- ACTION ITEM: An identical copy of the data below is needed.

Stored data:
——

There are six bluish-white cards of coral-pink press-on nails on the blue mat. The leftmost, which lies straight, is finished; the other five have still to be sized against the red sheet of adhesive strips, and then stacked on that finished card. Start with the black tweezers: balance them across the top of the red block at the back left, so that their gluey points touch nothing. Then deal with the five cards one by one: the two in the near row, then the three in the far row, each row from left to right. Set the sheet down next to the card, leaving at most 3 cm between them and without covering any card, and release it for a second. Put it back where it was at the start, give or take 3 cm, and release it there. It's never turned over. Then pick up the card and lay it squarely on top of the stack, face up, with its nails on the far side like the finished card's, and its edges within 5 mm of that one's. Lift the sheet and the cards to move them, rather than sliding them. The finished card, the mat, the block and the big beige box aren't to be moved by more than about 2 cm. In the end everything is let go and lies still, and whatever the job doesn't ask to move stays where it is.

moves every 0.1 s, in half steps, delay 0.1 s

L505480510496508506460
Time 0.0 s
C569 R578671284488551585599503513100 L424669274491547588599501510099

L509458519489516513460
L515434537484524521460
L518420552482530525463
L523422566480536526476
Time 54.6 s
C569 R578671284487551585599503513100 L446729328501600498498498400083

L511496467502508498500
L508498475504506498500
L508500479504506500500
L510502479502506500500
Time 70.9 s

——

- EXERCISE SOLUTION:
There are six bluish-white cards of coral-pink press-on nails on the blue mat. The leftmost, which lies straight, is finished; the other five have still to be sized against the red sheet of adhesive strips, and then stacked on that finished card. Start with the black tweezers: balance them across the top of the red block at the back left, so that their gluey points touch nothing. Then deal with the five cards one by one: the two in the near row, then the three in the far row, each row from left to right. Set the sheet down next to the card, leaving at most 3 cm between them and without covering any card, and release it for a second. Put it back where it was at the start, give or take 3 cm, and release it there. It's never turned over. Then pick up the card and lay it squarely on top of the stack, face up, with its nails on the far side like the finished card's, and its edges within 5 mm of that one's. Lift the sheet and the cards to move them, rather than sliding them. The finished card, the mat, the block and the big beige box aren't to be moved by more than about 2 cm. In the end everything is let go and lies still, and whatever the job doesn't ask to move stays where it is.

moves every 0.1 s, in half steps, delay 0.1 s

L505480510496508506460
Time 0.0 s
C569 R578671284488551585599503513100 L424669274491547588599501510099

L509458519489516513460
L515434537484524521460
L518420552482530525463
L523422566480536526476
Time 54.6 s
C569 R578671284487551585599503513100 L446729328501600498498498400083

L511496467502508498500
L508498475504506498500
L508500479504506500500
L510502479502506500500
Time 70.9 s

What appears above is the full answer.